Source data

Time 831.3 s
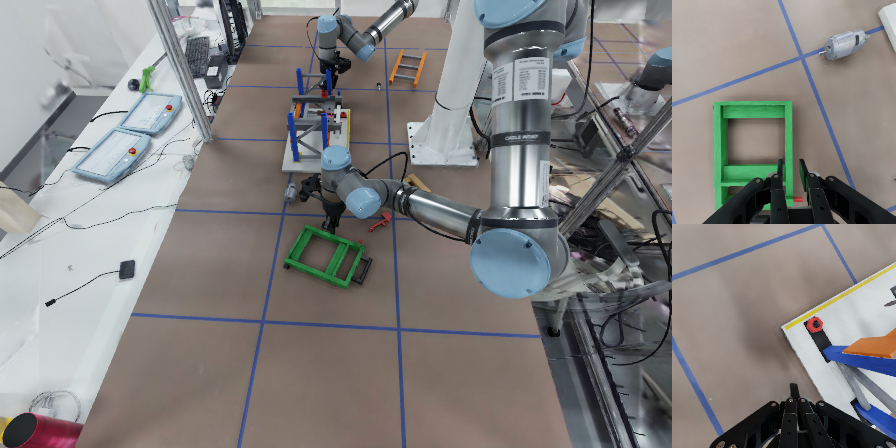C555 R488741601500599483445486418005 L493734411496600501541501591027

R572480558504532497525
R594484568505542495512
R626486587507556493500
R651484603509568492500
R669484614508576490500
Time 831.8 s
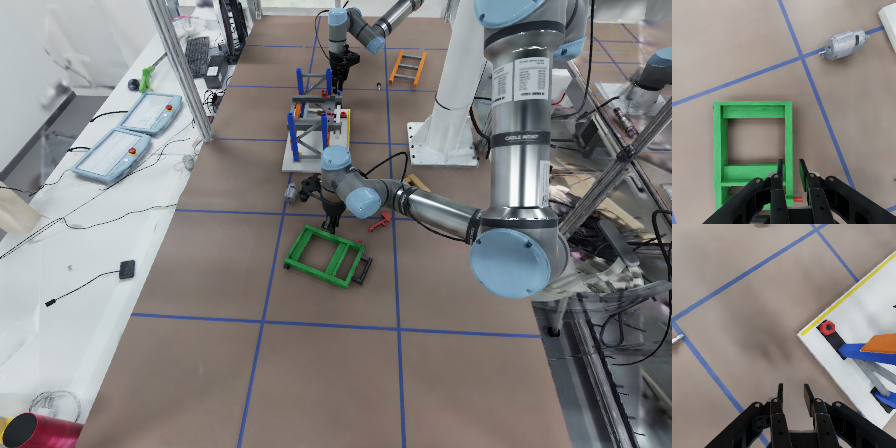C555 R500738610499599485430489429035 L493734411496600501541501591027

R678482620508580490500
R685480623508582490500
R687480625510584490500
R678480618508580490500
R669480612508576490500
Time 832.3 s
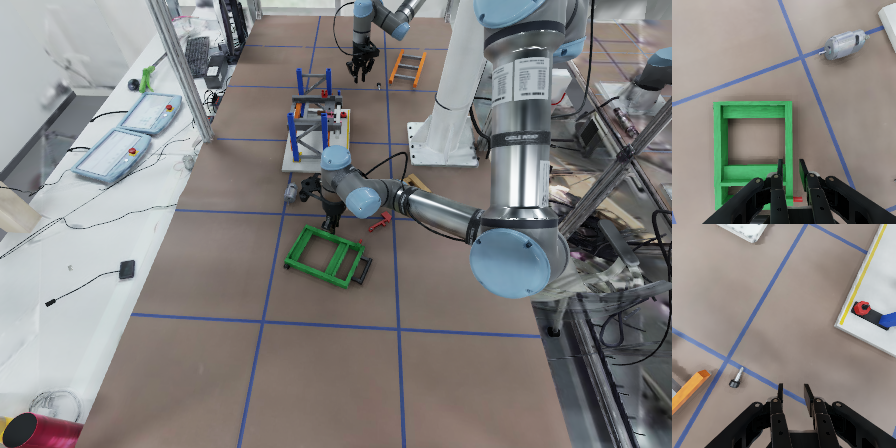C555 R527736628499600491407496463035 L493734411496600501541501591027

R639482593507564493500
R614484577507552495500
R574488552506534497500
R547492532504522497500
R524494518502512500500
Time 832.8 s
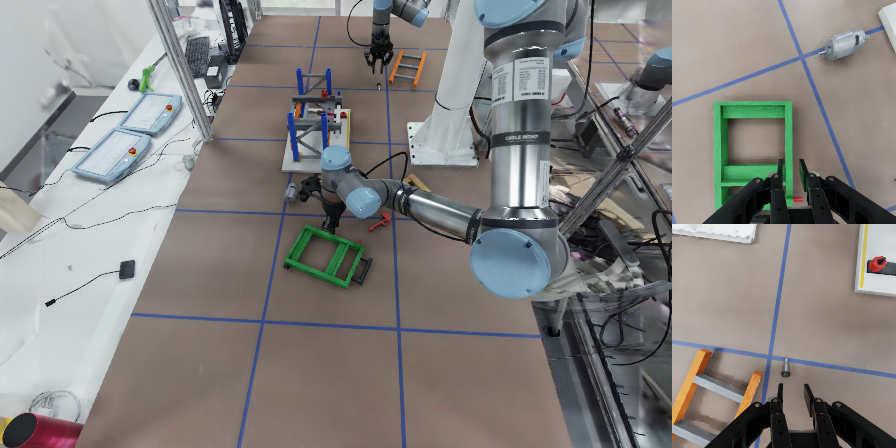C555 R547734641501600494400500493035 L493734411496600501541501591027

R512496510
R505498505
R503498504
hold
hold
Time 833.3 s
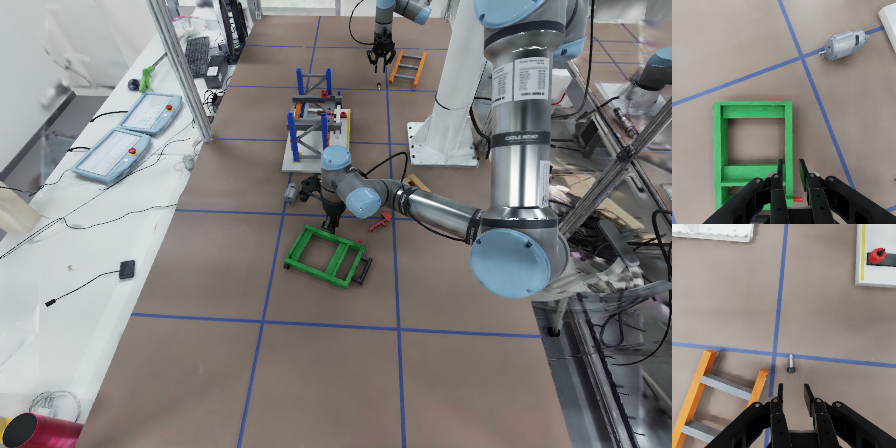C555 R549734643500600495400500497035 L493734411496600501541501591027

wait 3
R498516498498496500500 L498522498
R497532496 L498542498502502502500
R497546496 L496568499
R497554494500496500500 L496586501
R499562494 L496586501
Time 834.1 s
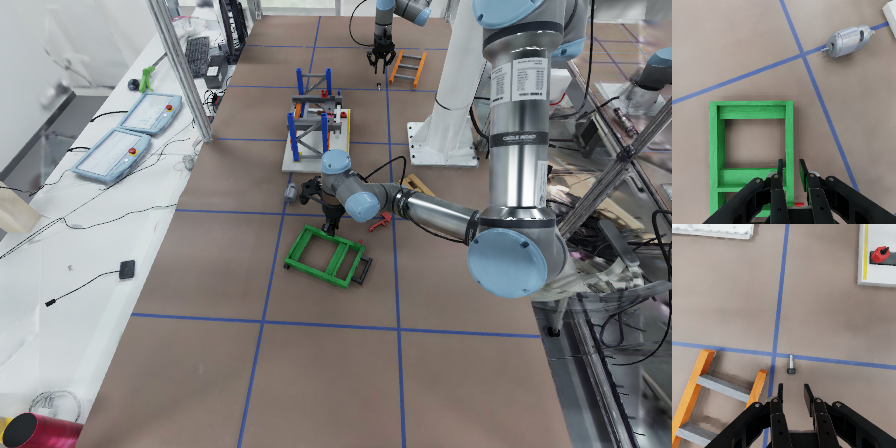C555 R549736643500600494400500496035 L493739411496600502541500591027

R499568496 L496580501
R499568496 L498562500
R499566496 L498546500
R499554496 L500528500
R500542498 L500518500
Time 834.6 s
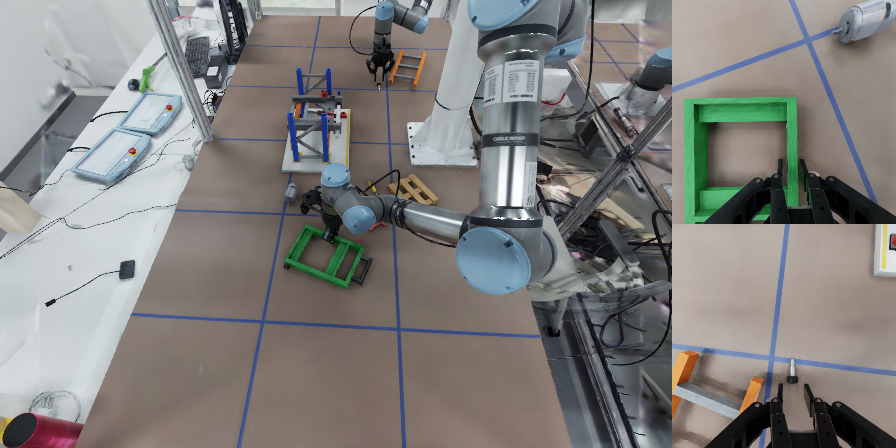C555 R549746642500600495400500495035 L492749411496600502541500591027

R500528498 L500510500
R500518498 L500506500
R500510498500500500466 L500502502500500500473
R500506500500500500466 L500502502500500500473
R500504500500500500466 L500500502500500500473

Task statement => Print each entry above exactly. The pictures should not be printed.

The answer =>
Time 831.3 s
C555 R488741601500599483445486418005 L493734411496600501541501591027

R572480558504532497525
R594484568505542495512
R626486587507556493500
R651484603509568492500
R669484614508576490500
Time 831.8 s
C555 R500738610499599485430489429035 L493734411496600501541501591027

R678482620508580490500
R685480623508582490500
R687480625510584490500
R678480618508580490500
R669480612508576490500
Time 832.3 s
C555 R527736628499600491407496463035 L493734411496600501541501591027

R639482593507564493500
R614484577507552495500
R574488552506534497500
R547492532504522497500
R524494518502512500500
Time 832.8 s
C555 R547734641501600494400500493035 L493734411496600501541501591027

R512496510
R505498505
R503498504
hold
hold
Time 833.3 s
C555 R549734643500600495400500497035 L493734411496600501541501591027

wait 3
R498516498498496500500 L498522498
R497532496 L498542498502502502500
R497546496 L496568499
R497554494500496500500 L496586501
R499562494 L496586501
Time 834.1 s
C555 R549736643500600494400500496035 L493739411496600502541500591027

R499568496 L496580501
R499568496 L498562500
R499566496 L498546500
R499554496 L500528500
R500542498 L500518500
Time 834.6 s
C555 R549746642500600495400500495035 L492749411496600502541500591027

R500528498 L500510500
R500518498 L500506500
R500510498500500500466 L500502502500500500473
R500506500500500500466 L500502502500500500473
R500504500500500500466 L500500502500500500473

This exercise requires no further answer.